What's Your Error Rate?
For a hundred years the answer was “we don’t know.” Then a black-box study of latent print examiners finally measured it. This reading walks through the fingerprint numbers, what they mean, and what they don’t. It also shows how to say your error rate out loud without overstating it or apologising for it.
The four words you have to be ready for
Sooner or later a cross-examiner asks the simplest question in the room: “What's your error rate?” It sounds like small talk. It isn't. Your whole discipline spent a century unable to answer it.
For most of the history of fingerprint evidence, the reply was we don't really know. There had never been a large, properly designed study of how often examiners get it wrong. That's the gap the National Academies report seized on, and the one defence lawyers learned to press. An examiner who fumbles the question, or worse, claims a zero error rate, hands the courtroom a gift.
In 2011 that changed. A team led by Bradford Ulery at the FBI Laboratory ran the first large-scale study of latent print examiners' decisions: 169 examiners, each comparing about 100 pairs of prints drawn from a pool of 744. For the first time, you could put a number on it.
A scope note before the numbers: this is a fingerprint reading. The error-rate question lands on every discipline, but the figures here were measured on latent print examiners and belong to fingerprints alone. Quoted from a firearms or document-examination bench, they're someone else's data. This reading won't make you memorise the fingerprint numbers and recite them. It's here so that when those four words come, you know what the study measured, what its numbers mean, and what they flatly do not mean. So you can say all of it without flinching.
“Five examiners made false positive errors for an overall false positive rate of 0.1%. Eighty-five percent of examiners made at least one false negative error for an overall false negative rate of 7.5%.”

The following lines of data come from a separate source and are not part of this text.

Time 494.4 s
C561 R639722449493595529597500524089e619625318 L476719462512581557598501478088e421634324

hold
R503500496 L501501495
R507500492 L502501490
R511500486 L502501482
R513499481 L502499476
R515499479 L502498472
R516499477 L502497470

Inside the black box: what they measured
The design comes first, because a sharp lawyer probes it before anything else. Ulery's team used what they call a black box approach. They didn't try to dictate how an examiner should reach a decision. They put a known answer behind the curtain, fed examiners the prints, and recorded what came out. Ground truth was known to the researchers and hidden from the examiners. That's the only way to measure accuracy at all.
Learn the vocabulary, because you'll be cross-examined in it. Pairs of prints from the same finger are mated. Pairs from different fingers are nonmated. Call a nonmated pair an individualisation and you've made a false positive, an erroneous identification, the error that can convict an innocent person. Call a mated pair an exclusion and you've made a false negative, an erroneous exclusion, the error that lets a guilty one walk. Two ways to be wrong. They aren't feared equally.
The prints weren't easy ones. Subject-matter experts deliberately chose latents and exemplars across a broad range of quality, and the nonmated pairs came from hard AFIS searches against a database of more than 58 million people. These were the close, confusable non-matches — the kind where a false identification becomes possible in the first place.
“Our study is based on a black box approach, evaluating the examiners’ accuracy and consensus in making decisions rather than attempting to determine or dictate how those decisions are made.”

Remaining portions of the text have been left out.